Quote from: Bogdan Solca on January 12, 2022, 15:12:11
So DDR5 is dead on arrival too if it cost 2X more than DDR4?
The market is willing to pay for (usable) performance. But paying more for the same performance? That's a tough sell. Optane is a lot cheaper than DDR4. That's the selling pitch. You can get more space for your datasets for the same money, actually improving performance compared to having less memory. At the cost of raw performance, but traditional SDRAM is still there and acts as a cache, minimizing the practical performance hit compared to an all-SDRAM solution. That's something you need to realize. Solutions like this are aimed at machines with huge memory pools. Even DDR4 is very expensive at those capacities. And that's the very reason people keep looking at flash, be that as storage or flash-as-RAM solutions.
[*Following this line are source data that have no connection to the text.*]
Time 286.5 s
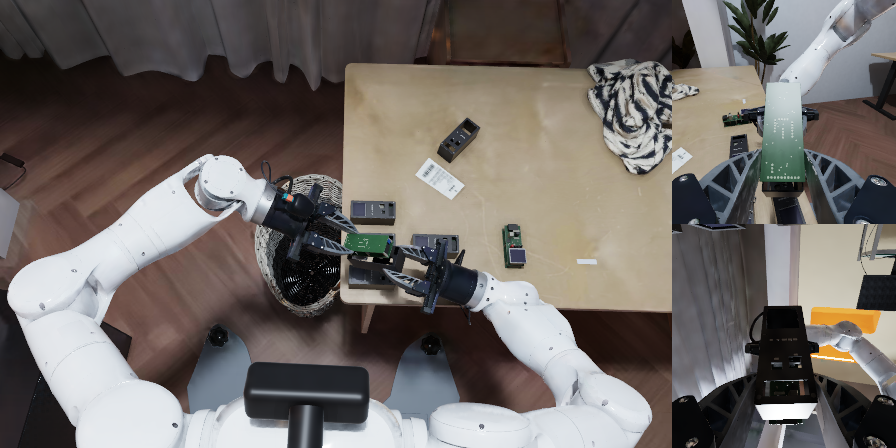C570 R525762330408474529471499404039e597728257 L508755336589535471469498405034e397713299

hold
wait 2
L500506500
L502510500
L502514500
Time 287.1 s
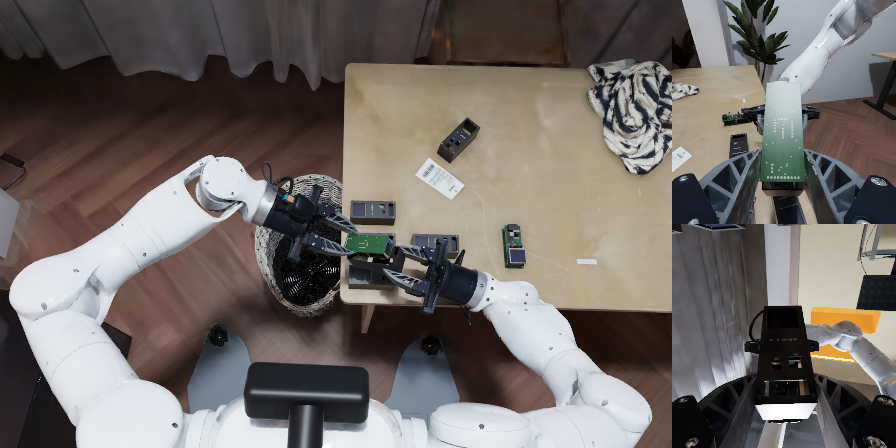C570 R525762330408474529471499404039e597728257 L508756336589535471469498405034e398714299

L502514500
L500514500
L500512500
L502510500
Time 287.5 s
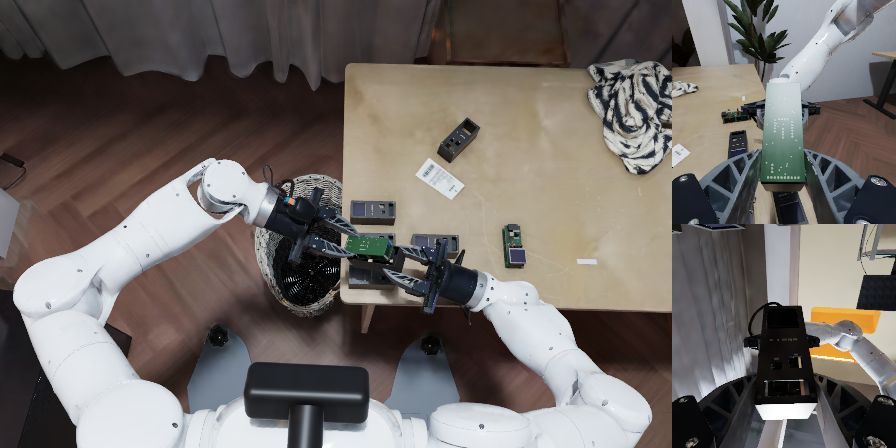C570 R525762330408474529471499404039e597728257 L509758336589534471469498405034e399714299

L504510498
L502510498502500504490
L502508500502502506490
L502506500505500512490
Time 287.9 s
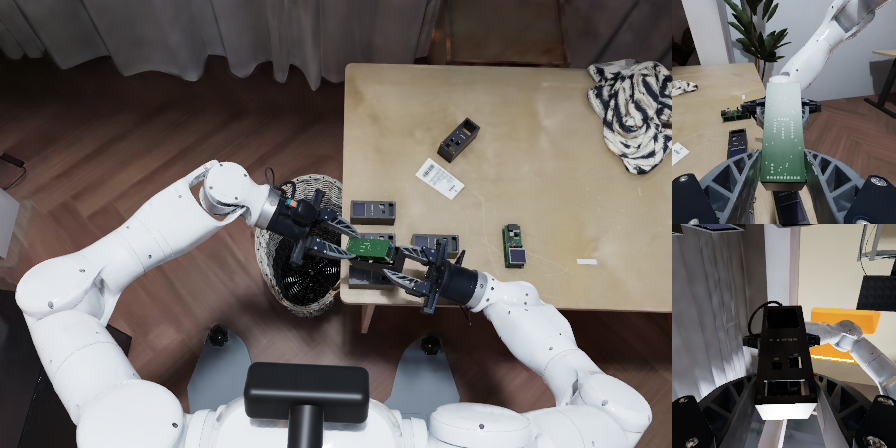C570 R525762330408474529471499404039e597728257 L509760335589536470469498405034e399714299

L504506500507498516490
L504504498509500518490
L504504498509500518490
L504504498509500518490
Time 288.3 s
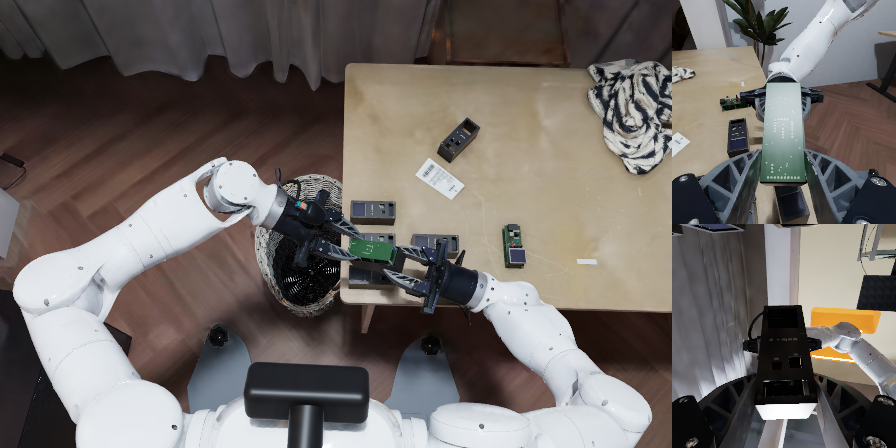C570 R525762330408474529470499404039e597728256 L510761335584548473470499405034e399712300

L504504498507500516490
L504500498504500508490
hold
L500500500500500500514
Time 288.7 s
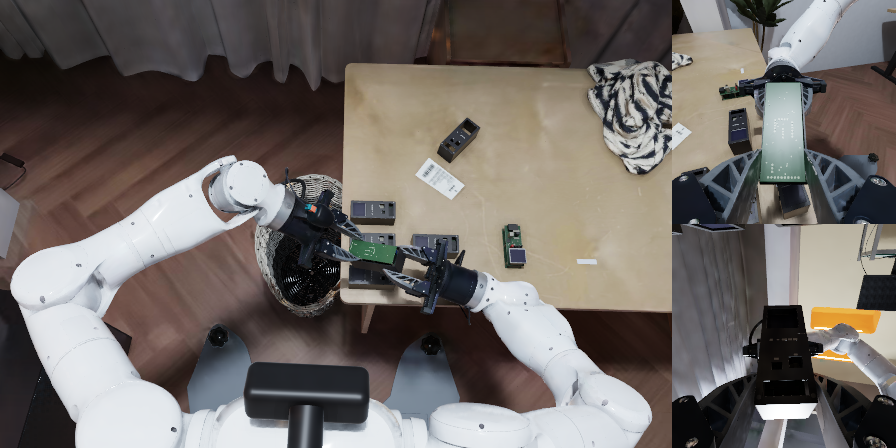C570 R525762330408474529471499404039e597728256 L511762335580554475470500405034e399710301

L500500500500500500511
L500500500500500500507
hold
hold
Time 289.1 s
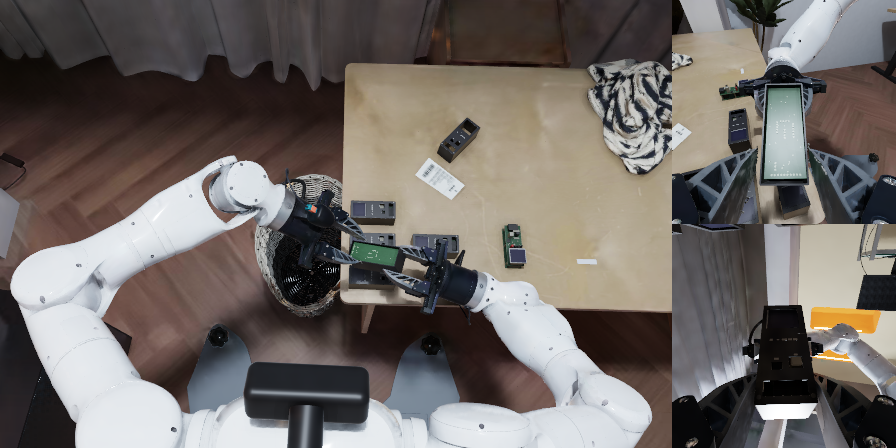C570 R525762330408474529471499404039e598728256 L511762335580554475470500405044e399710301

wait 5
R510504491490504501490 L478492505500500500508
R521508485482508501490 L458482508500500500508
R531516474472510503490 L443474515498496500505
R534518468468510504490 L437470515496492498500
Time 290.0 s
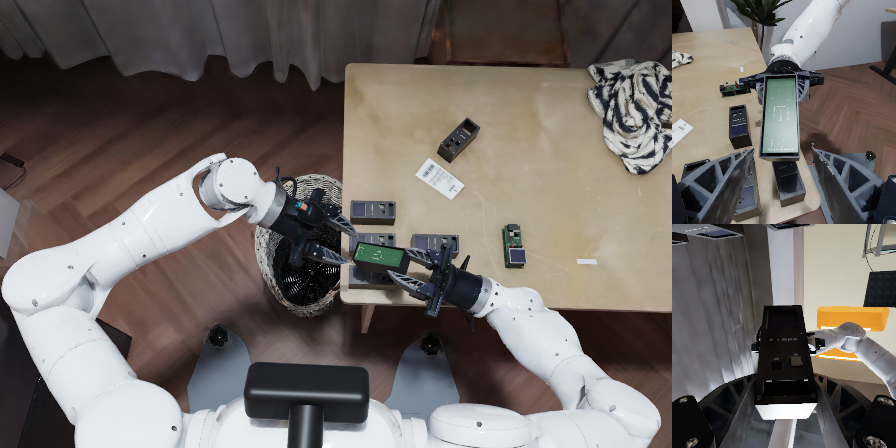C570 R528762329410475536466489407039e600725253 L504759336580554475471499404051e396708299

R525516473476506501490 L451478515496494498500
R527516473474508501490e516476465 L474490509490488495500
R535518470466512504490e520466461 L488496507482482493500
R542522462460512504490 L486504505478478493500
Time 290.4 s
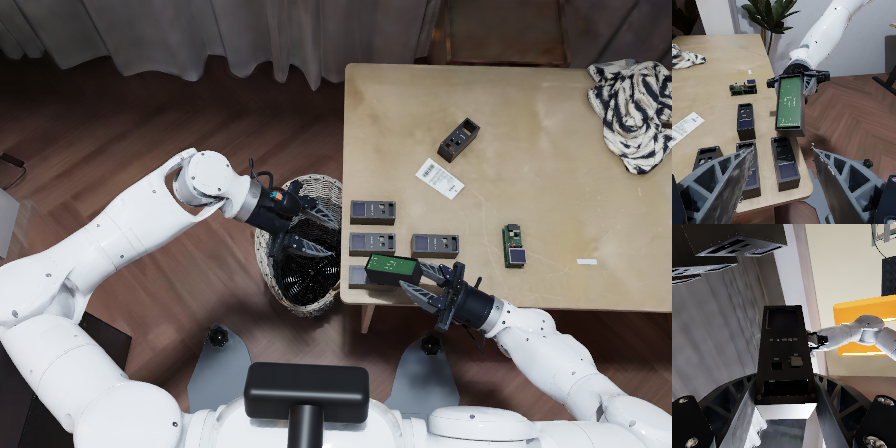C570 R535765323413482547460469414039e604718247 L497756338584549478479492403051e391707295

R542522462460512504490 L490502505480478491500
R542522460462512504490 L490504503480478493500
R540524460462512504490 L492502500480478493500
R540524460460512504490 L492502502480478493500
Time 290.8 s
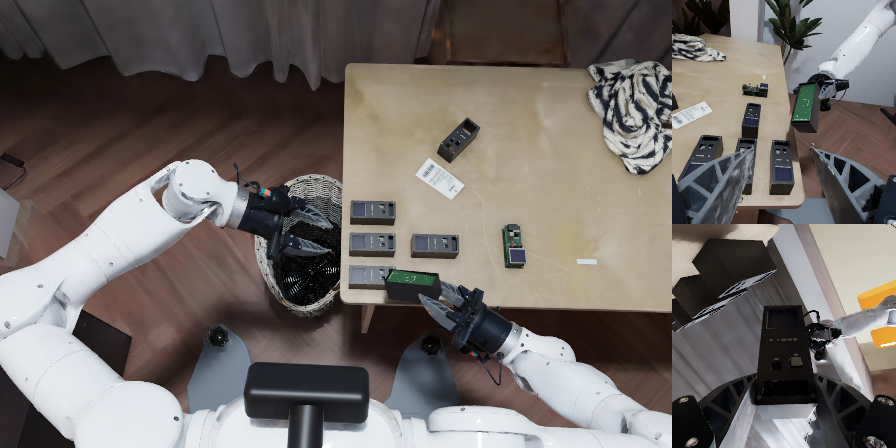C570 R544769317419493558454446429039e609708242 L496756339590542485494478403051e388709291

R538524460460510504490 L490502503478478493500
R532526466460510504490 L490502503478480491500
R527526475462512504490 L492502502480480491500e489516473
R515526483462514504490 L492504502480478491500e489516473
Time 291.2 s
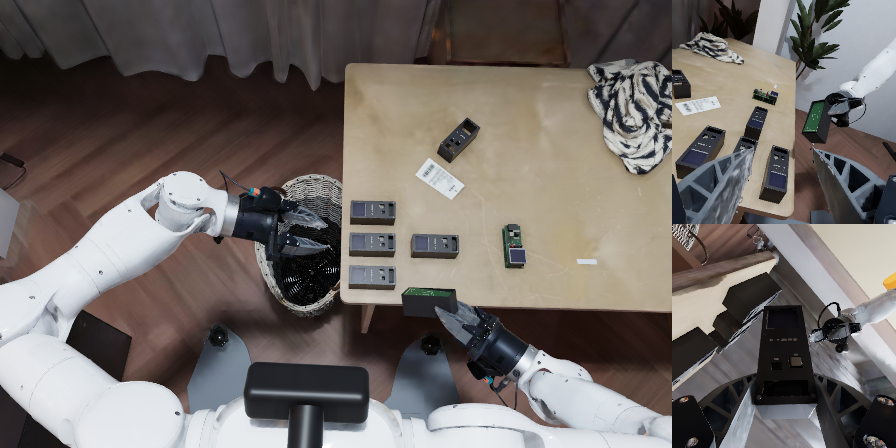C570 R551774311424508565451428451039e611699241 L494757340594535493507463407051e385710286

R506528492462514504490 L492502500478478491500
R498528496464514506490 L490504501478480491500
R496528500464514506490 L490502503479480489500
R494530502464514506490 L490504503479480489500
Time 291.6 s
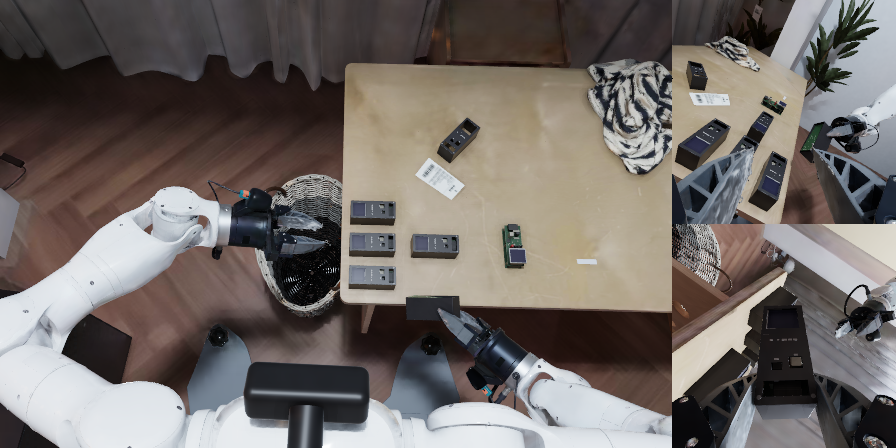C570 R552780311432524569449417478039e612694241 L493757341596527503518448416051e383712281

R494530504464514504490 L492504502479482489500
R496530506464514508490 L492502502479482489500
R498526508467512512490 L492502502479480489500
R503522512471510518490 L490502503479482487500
It's such an important consideration that people are willing to sacrifice persistence. Offering something even more expensive just doesn't make that much sense, unless it has the performance to match (but that requires processors to go with it; you're not going to get paid for theoretical performance). Persistence in itself is not worth that much money. If it costs more than the sum of SDRAM and flash storage, it's just too expensive. And heterogenous approach allows you to save money by buying less RAM. You typically don't need a 1:1 ratio. If you're going for a converged, homogenous solution (RAM and storage in one), you need at least as much of it as you'd need storage in a conventional system, which is why it has to be pretty cheap. Or it can't replace storage.